The single cardiomyocyte does not contain neutrophils, endothelial cells, and so on. Molecular and cellular approaches can exclude some interference factor. They are conducive to mechanistic studies, although they fail to reveal the complexity of isolated heart and in vivo responses. It is difficult to accurately simulate clinical myocardial I/R in a cellular model. We applied the model that was previously used to describe alterations in ventricular myocytes in the course of I/R (9), and many researchers used it (24, 48).
I/R injury is a complication that depresses the cardiac function and expands myocardial infarction. Although some research demonstrated adverse effects or controversial results of intermittent hypoxia (3), the present findings imply that CIHH in this experimental condition may be potentially clinically useful for preventing I/R injury in ischemic diseases and can induce beneficial consequences. As a therapeutic strategy it might be difficult to implement as most episodes of I/R are unscheduled. However, cardiac surgery is perhaps an exception.
In summary, the present study has provided evidence for the first time that CIHH increase Na/K pump activity by upregulating α1-isoform of Na/K pump. These alterations of Na/K pump may contribute to cardiac protection in CIHH guinea pigs.

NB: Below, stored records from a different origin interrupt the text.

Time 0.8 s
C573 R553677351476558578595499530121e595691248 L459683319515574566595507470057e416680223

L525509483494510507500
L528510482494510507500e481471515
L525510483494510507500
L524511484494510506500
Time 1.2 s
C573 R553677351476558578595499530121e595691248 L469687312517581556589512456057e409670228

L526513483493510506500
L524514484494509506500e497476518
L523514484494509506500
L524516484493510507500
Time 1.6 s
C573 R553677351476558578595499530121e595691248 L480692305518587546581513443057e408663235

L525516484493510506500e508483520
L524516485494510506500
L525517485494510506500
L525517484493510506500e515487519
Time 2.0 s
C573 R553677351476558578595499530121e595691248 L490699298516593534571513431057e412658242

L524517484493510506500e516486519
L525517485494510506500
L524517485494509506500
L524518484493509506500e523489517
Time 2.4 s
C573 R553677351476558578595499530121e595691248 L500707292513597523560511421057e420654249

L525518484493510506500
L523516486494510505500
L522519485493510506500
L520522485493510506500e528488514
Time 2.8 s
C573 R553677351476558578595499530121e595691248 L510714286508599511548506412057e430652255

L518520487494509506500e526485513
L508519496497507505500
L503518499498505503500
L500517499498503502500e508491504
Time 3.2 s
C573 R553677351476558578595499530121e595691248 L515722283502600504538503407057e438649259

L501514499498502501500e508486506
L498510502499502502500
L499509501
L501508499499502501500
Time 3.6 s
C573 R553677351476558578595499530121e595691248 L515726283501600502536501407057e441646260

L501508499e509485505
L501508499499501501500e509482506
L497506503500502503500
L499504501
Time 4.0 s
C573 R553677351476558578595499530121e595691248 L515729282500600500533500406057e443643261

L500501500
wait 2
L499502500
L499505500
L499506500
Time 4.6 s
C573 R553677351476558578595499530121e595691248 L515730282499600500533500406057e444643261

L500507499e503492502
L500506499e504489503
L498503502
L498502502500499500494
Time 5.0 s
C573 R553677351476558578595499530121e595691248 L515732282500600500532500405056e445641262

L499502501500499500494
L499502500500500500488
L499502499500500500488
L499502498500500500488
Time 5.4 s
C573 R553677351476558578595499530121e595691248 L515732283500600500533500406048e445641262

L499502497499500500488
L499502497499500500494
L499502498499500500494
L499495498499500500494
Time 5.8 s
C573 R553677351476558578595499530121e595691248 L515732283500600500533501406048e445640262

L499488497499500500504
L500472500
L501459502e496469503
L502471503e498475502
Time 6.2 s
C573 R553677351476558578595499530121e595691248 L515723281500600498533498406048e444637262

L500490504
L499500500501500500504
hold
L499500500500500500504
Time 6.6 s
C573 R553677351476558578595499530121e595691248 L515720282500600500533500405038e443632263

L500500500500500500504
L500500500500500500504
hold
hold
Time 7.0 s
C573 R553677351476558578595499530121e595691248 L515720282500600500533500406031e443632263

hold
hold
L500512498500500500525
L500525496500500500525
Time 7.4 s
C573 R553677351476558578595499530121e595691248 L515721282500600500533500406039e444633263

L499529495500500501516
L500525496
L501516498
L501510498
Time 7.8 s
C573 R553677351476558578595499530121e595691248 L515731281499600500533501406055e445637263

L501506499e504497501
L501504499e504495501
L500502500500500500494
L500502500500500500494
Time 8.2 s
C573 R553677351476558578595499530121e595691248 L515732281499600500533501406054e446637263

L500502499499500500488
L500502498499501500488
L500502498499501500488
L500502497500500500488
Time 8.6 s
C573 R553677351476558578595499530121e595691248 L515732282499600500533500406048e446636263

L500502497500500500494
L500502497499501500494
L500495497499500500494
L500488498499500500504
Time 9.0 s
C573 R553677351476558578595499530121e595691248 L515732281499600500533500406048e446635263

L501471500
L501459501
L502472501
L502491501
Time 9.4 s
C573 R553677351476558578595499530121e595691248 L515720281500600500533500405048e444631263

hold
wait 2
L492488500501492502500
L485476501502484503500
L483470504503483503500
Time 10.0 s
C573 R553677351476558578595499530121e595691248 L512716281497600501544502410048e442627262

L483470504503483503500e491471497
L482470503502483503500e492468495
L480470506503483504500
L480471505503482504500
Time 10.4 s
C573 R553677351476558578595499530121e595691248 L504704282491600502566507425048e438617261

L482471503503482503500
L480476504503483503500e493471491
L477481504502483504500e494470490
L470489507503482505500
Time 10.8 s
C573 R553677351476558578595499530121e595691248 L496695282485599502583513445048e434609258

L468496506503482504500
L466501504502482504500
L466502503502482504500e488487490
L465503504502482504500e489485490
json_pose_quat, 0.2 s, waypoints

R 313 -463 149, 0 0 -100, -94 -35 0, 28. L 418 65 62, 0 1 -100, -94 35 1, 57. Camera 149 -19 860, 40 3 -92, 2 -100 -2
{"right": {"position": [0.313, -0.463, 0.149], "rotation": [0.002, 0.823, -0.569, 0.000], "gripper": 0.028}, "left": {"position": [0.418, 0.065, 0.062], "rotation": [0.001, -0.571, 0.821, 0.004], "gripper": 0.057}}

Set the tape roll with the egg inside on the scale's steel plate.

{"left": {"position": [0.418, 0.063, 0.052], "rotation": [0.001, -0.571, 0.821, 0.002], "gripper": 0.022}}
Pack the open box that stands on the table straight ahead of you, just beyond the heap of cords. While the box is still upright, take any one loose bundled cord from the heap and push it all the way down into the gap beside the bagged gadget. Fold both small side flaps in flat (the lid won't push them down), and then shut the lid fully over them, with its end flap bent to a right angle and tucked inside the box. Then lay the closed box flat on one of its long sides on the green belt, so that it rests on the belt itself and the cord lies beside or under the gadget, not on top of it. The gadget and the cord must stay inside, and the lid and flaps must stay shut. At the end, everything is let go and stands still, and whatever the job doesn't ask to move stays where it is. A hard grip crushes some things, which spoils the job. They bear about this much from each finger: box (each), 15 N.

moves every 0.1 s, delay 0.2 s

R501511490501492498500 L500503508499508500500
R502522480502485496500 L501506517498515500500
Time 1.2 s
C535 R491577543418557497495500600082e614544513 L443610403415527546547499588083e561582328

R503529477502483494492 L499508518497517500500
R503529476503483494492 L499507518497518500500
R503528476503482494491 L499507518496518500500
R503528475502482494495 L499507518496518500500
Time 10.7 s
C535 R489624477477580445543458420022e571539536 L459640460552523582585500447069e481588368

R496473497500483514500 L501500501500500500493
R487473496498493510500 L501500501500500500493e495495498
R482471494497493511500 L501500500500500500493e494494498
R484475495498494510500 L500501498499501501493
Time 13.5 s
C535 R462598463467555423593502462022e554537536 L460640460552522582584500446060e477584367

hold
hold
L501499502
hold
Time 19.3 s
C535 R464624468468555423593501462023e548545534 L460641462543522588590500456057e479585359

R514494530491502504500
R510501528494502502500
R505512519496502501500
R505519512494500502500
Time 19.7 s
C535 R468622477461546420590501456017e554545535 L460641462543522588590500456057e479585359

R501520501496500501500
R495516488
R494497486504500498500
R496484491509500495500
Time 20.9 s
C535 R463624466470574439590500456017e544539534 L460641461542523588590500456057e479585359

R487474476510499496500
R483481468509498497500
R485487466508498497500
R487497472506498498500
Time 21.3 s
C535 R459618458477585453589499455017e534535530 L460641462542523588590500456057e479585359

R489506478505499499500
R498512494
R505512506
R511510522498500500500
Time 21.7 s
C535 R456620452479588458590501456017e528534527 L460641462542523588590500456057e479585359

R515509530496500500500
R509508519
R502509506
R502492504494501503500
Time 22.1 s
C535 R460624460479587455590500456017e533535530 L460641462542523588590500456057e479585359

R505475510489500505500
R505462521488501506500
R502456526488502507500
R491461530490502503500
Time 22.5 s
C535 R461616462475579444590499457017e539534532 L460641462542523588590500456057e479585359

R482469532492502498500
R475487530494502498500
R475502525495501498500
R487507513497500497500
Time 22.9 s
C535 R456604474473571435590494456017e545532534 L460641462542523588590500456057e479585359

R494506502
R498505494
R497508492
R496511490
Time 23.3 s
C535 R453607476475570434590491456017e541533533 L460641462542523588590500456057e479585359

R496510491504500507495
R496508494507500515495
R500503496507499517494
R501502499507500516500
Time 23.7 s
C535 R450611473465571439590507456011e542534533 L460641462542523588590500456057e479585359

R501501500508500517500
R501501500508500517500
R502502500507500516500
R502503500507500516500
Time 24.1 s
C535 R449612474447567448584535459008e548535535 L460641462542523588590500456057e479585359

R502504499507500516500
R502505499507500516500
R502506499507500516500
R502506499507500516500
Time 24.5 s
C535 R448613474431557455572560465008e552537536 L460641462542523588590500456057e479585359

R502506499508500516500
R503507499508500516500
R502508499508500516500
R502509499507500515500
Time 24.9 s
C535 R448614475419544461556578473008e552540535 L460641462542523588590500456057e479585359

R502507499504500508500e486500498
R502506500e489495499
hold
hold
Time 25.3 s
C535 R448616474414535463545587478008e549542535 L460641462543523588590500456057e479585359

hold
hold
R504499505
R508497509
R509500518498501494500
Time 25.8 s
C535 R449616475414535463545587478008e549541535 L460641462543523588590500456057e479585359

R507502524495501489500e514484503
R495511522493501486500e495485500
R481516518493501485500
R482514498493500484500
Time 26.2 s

This study was supported by the Natural Science Foundation of Hebei Province of China (No. 301360), the Foundation for the Youth in High Educational Institute of Hebei (No. 2010148), and the Research Foundation of Hebei Medical University (No. M2009011).
No conflicts of interest, financial or otherwise, are declared by the author(s).
We thank Dr. Yi Zhang (Department of Physiology, Hebei Medical University) for providing hypobaric chamber.